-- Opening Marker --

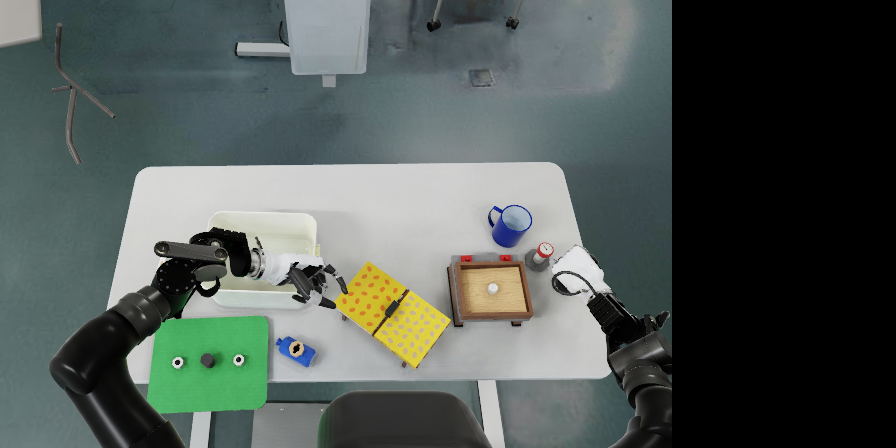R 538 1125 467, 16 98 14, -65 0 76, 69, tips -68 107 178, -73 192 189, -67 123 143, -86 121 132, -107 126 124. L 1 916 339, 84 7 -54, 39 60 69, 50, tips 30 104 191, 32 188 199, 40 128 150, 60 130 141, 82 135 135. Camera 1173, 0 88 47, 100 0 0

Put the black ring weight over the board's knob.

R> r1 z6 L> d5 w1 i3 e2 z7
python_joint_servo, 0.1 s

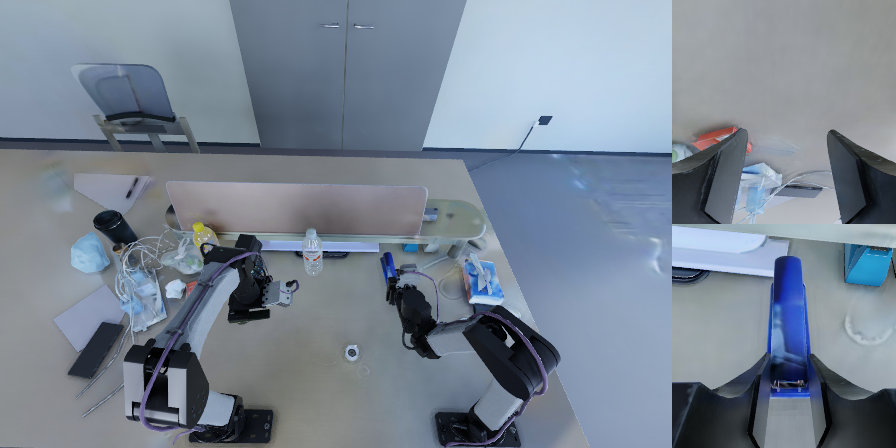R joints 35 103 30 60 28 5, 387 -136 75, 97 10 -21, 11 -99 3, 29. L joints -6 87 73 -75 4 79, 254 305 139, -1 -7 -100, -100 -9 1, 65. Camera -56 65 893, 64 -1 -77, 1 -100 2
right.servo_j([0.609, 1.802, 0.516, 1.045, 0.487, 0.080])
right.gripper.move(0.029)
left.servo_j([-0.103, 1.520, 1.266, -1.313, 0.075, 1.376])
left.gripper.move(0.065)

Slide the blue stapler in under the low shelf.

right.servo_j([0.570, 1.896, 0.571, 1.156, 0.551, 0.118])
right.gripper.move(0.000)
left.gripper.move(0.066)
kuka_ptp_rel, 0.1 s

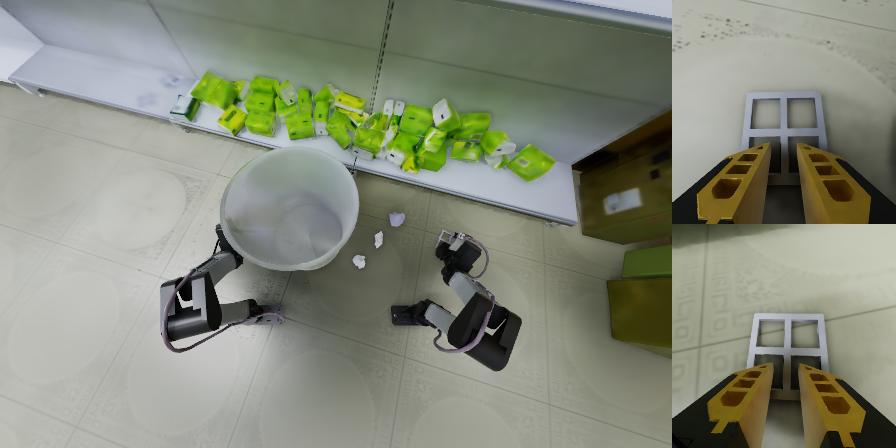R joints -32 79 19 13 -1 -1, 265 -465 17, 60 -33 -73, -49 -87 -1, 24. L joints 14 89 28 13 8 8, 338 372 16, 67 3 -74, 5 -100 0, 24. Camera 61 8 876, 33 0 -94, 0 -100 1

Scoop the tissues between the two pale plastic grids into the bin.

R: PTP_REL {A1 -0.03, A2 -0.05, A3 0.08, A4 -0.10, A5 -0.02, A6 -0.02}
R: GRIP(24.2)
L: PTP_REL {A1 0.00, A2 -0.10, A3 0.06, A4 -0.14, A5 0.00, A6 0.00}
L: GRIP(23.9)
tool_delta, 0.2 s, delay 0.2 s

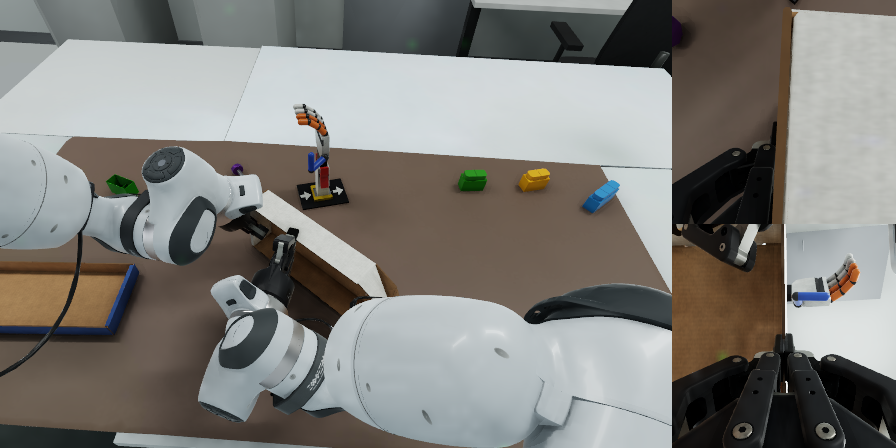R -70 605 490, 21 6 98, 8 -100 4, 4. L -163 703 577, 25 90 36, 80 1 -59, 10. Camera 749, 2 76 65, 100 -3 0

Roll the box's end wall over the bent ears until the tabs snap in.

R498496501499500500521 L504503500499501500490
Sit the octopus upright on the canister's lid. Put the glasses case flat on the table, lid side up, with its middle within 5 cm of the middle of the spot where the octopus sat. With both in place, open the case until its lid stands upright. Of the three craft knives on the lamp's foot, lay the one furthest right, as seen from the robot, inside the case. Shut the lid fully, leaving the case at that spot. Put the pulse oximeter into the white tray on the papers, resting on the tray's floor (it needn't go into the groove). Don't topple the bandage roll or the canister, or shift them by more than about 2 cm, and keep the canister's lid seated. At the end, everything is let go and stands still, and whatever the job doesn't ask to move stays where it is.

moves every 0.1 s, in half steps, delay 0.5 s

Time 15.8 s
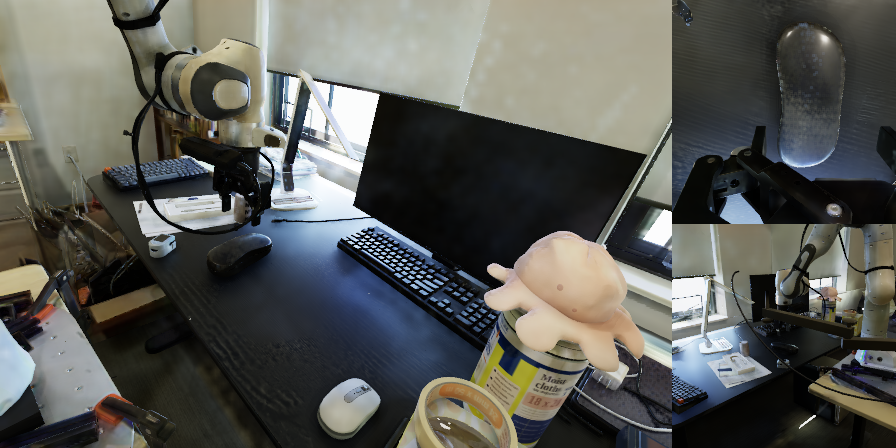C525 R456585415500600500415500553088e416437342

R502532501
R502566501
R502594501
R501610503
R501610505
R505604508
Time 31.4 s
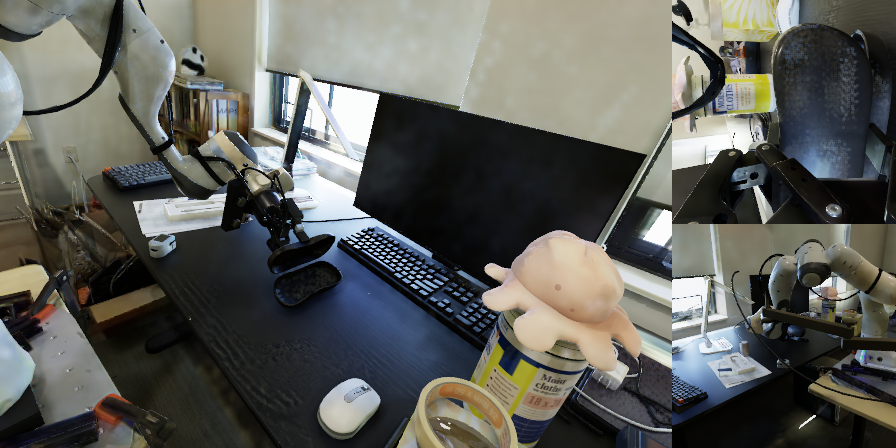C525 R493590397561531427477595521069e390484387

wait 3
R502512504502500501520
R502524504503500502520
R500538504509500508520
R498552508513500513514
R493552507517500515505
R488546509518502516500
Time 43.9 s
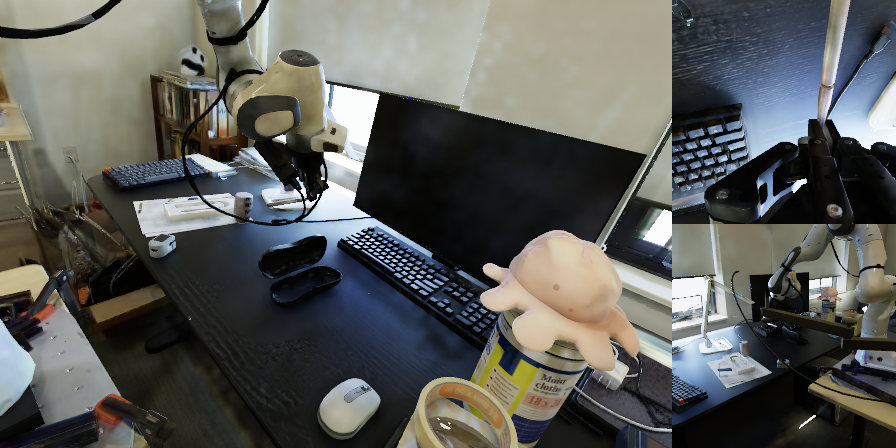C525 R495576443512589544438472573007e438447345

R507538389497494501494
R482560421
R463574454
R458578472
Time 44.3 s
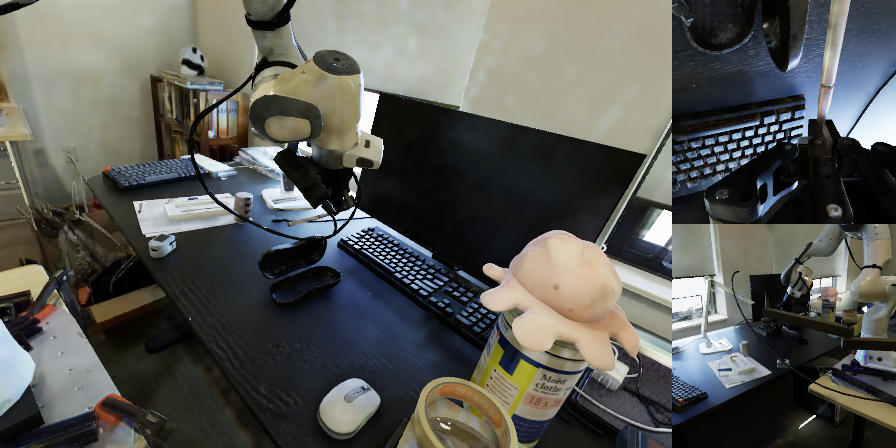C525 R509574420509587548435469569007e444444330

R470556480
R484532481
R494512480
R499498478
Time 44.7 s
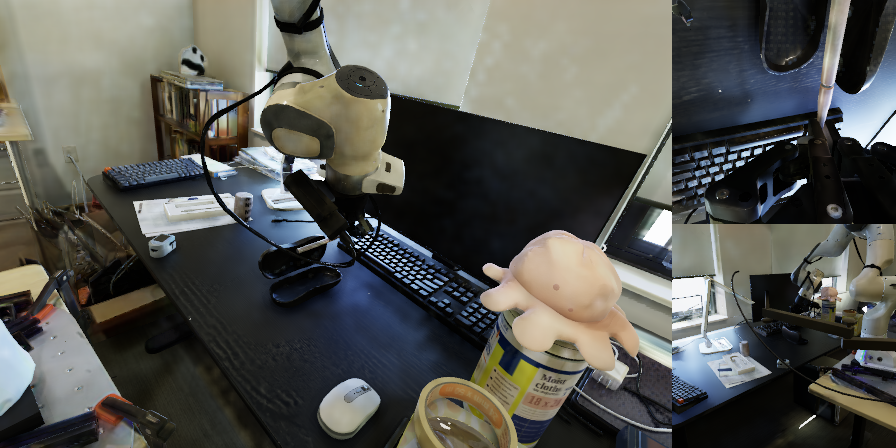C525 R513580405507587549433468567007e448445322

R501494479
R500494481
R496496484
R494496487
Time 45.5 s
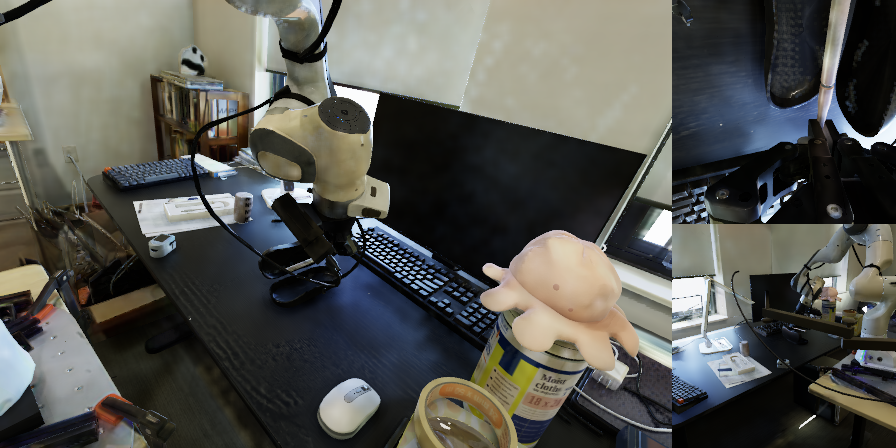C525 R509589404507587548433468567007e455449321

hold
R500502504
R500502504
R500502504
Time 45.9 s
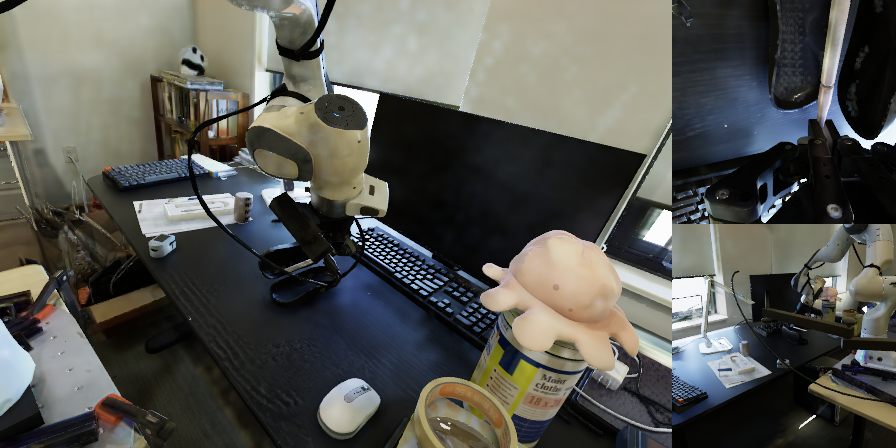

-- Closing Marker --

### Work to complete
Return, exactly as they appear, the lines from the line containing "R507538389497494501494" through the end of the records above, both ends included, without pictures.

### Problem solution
R507538389497494501494
R482560421
R463574454
R458578472
Time 44.3 s
C525 R509574420509587548435469569007e444444330

R470556480
R484532481
R494512480
R499498478
Time 44.7 s
C525 R513580405507587549433468567007e448445322

R501494479
R500494481
R496496484
R494496487
Time 45.5 s
C525 R509589404507587548433468567007e455449321

hold
R500502504
R500502504
R500502504
Time 45.9 s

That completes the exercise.